Instructor.
Jon McCammond
Office hours.
TR 12:30-2:00 and by appointment in South Hall 6711
Phone number.
893-2060 (no answering machine)
E-mail.
jon.mccammond@math.ucsb.edu
My Home Page.
http://www.math.ucsb.edu/~jon.mccammond/
Course Home Page .
http://www.math.ucsb.edu/~jon.mccammond/courses/spring04/227/
Syllabus. A pdf version will be available soon
Textbooks.
Reflection groups and invariant theory,
by Richard Kane (CMS Books in Mathematics)
Metric spaces of non-positive curvature,
by Martin Bridson and Andre Haefliger (Springer)
Description. The class is designed as an introduction to
selected key topics in geometric group theory. This quarter, the
topics will be Coxeter groups, Artin groups and non-positive
curvature. The first third of the course will introduce Coxeter
groups and establish some of their main properties. The second third
will be devoted to the theory of non-positive curvature, culminating
in a proof of Moussong's result that all Coxeter groups are CAT(0)
groups. Finally, the remaining third will focus on the closely
related class of Artin groups (as a generalization of the braid
groups) and survey what is currently known about their curvature.

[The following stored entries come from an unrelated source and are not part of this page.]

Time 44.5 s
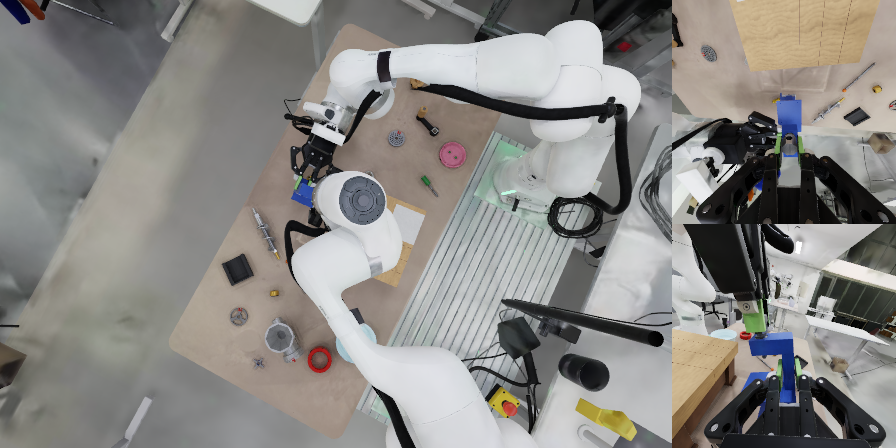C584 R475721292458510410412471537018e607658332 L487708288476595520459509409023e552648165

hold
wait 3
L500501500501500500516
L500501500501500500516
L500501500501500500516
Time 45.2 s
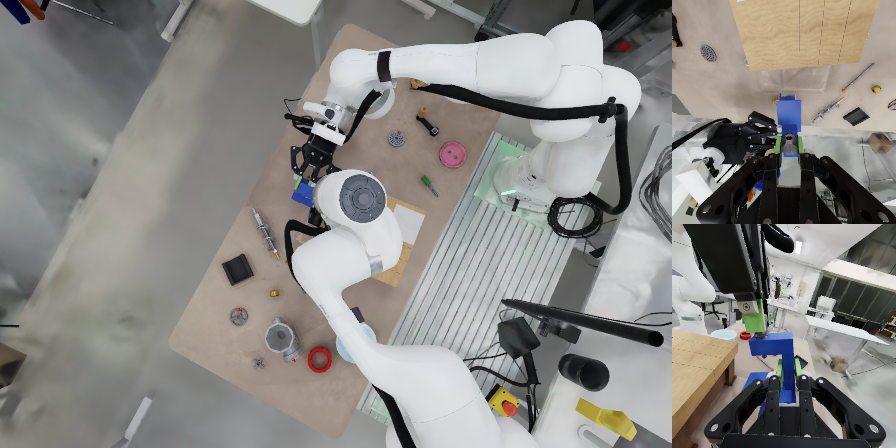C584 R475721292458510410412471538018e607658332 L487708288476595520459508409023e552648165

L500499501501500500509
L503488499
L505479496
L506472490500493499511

Grading. Your grade will primarily determined by effort (which
includes attendance and participation). I will be giving and
collecting various assignments, which I will comment on, but the only
aspect which effects your grade is whether you did the assignment and
how much effort you put into it. The purpose here is to have the
grading recede into the background so that you can concentrate on
learning the material
ADA. Students with disabilities can get assistance from the
Disabled Students Program Office (893-2668). I'm happy to work with
them and you.
Copyright Information. Please note that all written and web
materials for this course have an implied copyright. In particular,
you can xerox (or download) for your own use, but you may not
reproduce them for others.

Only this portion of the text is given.